The impact goes beyond India. IPL affected the game everywhere in quality, schedules and priorities. A Malinga, perhaps the greatest Sri Lankan quick ever, quits test cricket to focus on it. For some nations, this worked out better over time. Several Australian and English IPL players are retirees. And in Australia’s case, even the still-playing veterans skip the IPL to focus on national duty. In India, our very best are in there, deep. Now, out there in test cricket, it shows.

As one of India’s more loved ex-cricketers is said to have told his friends off-record: the IPL-T20 is far from demanding and easy to play. Fielding? The ball might come your way five times in a match. And you have to bowl four overs max. And it’s all over in four hours. The ODIs are far more demanding and, of course, five-day tests are the supreme challenge.

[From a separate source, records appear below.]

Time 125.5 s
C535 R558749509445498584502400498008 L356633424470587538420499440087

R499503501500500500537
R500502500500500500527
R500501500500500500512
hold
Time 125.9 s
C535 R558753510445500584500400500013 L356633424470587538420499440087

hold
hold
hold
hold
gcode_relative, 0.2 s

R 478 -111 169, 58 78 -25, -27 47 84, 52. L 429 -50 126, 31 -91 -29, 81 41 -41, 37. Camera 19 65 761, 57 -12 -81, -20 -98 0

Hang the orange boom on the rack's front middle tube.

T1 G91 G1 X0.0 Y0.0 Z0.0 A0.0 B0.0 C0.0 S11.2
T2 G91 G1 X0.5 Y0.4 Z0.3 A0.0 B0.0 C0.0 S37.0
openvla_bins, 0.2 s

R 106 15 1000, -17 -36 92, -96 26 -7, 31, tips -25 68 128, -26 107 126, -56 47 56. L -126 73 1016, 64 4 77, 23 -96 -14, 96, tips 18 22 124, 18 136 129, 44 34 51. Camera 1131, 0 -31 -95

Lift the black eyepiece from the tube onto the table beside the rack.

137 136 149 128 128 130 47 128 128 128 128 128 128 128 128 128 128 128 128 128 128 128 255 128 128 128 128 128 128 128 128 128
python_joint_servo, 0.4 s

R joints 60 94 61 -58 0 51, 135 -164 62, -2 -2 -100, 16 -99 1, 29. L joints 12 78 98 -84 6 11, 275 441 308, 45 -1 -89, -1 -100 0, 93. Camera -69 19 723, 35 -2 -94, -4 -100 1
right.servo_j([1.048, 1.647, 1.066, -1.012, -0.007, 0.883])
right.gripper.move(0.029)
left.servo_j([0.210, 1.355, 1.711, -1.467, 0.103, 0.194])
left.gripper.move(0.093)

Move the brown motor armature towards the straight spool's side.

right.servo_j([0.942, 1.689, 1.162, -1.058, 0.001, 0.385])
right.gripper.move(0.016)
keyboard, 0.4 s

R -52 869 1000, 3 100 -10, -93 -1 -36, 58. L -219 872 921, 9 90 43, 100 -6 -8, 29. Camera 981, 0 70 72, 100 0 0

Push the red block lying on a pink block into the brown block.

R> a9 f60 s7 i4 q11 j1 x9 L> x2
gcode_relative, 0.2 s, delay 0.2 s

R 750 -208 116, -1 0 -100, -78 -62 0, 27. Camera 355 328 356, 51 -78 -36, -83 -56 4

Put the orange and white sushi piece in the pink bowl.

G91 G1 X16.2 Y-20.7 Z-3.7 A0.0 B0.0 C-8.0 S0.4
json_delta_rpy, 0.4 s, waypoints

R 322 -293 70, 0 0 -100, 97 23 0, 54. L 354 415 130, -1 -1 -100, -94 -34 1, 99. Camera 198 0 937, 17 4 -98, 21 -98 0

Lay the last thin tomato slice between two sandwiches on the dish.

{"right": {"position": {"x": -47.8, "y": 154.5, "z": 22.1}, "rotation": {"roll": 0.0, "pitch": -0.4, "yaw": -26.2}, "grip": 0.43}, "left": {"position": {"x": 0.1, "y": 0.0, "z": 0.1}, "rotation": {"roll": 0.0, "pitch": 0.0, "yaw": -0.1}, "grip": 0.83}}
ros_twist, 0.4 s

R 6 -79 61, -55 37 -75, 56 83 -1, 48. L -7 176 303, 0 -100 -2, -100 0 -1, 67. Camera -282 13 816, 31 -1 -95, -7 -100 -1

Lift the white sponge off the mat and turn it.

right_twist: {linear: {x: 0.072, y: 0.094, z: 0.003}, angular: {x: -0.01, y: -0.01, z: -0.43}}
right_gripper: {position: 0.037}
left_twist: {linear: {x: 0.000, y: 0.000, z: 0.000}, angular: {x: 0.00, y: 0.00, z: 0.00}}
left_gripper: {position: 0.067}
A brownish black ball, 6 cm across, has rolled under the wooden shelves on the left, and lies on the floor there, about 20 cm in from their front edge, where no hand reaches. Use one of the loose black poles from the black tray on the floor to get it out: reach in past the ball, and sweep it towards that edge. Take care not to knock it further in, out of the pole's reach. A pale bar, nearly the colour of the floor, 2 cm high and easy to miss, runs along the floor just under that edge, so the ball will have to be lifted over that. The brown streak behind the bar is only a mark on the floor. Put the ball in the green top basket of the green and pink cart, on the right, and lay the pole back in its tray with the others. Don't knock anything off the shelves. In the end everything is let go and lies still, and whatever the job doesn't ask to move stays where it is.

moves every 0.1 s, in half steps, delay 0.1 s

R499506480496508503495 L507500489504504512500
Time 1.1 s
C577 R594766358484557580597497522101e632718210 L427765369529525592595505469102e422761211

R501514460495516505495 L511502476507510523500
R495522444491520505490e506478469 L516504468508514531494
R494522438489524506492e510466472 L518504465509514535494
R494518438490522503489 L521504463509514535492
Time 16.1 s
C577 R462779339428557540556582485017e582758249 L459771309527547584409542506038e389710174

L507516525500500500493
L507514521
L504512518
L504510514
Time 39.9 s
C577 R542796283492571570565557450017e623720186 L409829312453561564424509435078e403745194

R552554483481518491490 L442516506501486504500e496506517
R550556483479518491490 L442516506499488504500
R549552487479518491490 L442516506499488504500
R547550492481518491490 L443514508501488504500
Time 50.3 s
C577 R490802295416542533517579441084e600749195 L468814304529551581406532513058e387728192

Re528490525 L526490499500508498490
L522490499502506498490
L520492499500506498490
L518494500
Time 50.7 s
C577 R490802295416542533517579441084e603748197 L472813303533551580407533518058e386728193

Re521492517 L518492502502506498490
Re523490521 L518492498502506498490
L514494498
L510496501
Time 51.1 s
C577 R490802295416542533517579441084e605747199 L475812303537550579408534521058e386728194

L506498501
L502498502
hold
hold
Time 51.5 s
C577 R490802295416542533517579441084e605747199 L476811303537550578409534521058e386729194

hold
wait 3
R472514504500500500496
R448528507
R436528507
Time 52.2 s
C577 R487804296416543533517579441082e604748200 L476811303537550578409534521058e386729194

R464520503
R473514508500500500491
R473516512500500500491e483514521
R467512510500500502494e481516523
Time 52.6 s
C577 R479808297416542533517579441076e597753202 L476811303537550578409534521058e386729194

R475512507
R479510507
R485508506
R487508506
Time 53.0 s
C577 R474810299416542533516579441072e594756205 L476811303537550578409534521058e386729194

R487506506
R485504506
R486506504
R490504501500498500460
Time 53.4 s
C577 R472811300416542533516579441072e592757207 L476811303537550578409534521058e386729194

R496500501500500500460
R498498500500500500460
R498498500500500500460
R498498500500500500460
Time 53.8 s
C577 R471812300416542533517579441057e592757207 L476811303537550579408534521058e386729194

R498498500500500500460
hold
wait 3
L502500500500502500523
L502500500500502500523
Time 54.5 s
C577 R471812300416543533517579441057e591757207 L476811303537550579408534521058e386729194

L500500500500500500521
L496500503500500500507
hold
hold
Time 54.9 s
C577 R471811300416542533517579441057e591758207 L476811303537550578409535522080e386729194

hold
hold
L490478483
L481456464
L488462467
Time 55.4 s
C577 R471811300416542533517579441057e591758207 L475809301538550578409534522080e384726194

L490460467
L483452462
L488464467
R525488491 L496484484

A few former greats — no enemies of Indian cricket — have worried about IPL’s impact. They include Ian Botham and Arjuna Ranatunga. In India, some of the greatest of our greats, have not just refrained from criticism but vociferously defended IPL on countless television programmes. The co-opting power of the BCCI-IPL money machine is wondrous. Now and then, a little conflict-of-interest blip appears. Like commentators being paid crores by the BCCI — who are then unlikely to criticise its golden child. It is equally unlikely that media fed with crores of ad revenue will speak up either. Any other institution seeing half the scams and conflict of interest that the BCCI-IPL has, would long ago have drawn sharp media scrutiny. But whatever emerges does so when the IT or ED departments get active, not the media. There are also too many journalists co-opted into the IPL network, unable to look at it critically.

And there is no way serving players will criticise it (or anything the BCCI does if they value their careers). Not while it’s positioned as the Kamadhenu of Cricket. That status was and is a choice the BCCI has consciously made. It controls the game in the country. With its money power, it lords over it at the global level too, in a manner that earns us the mistrust of other nations. It isn’t just that BCCI chooses to privilege one format of the game over another. There could be, as some argue, a place for all three. BCCI chose to privilege the private over the public. We pay the price.

Here’s the problem: when the shouting is done and the players heads have rolled, things won’t get better. The system and gene pool of Indian cricket have been, are being radically altered for the worse. We need to think about how to revive the domestic game, rescue cricket from the billionaires club and restore it to the public domain.